Sunday, March 19, 2023

Freeze Warning on March 19th

In a really unusual happening, we have a freeze warning tonight.  As I type this, temps are predicted to get down to 31 degrees tonight and stay that way for several hours.  That would put a severe hurting on our garden.  We have every single thing planted in the garden with the exception of blackeye peas, purple hull peas and Ozark razorback peas.  We did our best to protect them, but we won't know where we stand until tomorrow afternoon.

We have saved a big inventory of landscape pots, 5 gallon buckets and tarps.  This afternoon, with temps in the 50's I got to work.  The number one task was tomatoes.  I have about 50 tomato plants that range in height from 6-12" tall.  I covered them up with buckets/pots and did the same with the peppers.  Then I stretched a large tarp over the snap beans and then over most of the tomatoes that were covered with buckets, hoping the extra layer of insulation would help.  Some of the tomatoes have blooms on them!  I covered the cucumbers as well.  They're located on the bottom left under the trellis.  Some items, like carrots can withstand a freeze so they needed no protection.

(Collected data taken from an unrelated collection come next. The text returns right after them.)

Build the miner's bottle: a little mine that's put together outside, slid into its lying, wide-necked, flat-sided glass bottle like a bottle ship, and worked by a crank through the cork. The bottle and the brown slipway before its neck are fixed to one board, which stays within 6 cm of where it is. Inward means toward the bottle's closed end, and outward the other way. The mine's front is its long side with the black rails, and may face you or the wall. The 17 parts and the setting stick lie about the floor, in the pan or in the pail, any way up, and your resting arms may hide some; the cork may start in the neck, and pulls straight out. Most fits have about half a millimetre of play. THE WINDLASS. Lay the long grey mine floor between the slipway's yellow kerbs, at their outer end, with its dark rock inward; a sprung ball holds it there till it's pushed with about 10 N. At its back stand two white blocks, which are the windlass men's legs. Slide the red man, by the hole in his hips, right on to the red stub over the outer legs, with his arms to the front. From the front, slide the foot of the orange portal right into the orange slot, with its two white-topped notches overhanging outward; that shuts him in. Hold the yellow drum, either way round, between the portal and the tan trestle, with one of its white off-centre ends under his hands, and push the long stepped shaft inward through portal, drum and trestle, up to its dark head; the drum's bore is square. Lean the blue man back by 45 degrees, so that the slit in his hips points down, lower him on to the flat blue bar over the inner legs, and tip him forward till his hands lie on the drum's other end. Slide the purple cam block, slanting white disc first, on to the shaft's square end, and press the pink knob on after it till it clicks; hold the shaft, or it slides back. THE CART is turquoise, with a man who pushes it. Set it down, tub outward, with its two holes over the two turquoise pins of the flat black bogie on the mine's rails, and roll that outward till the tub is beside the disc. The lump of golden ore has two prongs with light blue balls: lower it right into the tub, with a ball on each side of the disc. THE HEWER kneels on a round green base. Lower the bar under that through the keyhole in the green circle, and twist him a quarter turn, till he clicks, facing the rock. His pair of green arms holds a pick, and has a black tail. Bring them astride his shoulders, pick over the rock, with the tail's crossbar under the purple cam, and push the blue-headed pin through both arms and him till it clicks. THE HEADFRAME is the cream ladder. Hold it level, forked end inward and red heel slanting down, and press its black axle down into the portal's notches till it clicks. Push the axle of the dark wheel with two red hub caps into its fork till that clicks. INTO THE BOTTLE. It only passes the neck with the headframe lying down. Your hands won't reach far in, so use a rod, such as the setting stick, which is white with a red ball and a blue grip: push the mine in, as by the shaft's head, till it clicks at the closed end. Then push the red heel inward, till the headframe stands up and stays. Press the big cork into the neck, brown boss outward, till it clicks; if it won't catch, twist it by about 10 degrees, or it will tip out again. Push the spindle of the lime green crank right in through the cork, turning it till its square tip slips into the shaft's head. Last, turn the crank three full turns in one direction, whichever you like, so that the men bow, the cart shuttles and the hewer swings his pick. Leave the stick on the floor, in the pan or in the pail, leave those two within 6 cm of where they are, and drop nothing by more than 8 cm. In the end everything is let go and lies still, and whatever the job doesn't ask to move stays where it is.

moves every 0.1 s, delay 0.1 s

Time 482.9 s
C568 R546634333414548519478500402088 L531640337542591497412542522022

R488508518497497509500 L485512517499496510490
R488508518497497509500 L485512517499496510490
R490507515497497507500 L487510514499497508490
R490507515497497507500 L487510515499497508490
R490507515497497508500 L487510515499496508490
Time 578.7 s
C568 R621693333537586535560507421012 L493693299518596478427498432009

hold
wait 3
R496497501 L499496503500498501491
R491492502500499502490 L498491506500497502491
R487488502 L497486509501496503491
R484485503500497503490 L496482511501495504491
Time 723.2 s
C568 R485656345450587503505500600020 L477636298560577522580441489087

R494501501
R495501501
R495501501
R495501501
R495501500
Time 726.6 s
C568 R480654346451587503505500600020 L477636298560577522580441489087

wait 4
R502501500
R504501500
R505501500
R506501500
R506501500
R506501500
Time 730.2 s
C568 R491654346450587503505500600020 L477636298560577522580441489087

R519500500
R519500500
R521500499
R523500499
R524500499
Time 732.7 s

On the backside of the garden, I covered all of the squash, okra, eggplant, tomatillos, basil and butterbeans.  The onions should be fine without any covering.  I was a little concerned that the wind would blow the pots off of the plants, so on some of them I placed sticks or dirt clods on top to weigh them down.  As it turns out, as soon as the sun set, the winds diminished, so the weights weren't necessary.

I moved to the bed in the side yard and covered all 112 potato plants as well as the butternut squash, cantaloupes and watermelon plants.  Planting this early was somewhat of a gamble, but the Farmer's Almanac showed the average last spring frost date for our zip code was March 1st.  A freeze this late is an outlier indeed.

Rushing to plant everything this early is a risk; however, sometimes it pays off as you begin harvesting prior to the onslaught of pest pressure.  After we finished covering everything, I told Tricia that we did what we could.  If we lose everything, we'll just replant.  We'll see how it goes.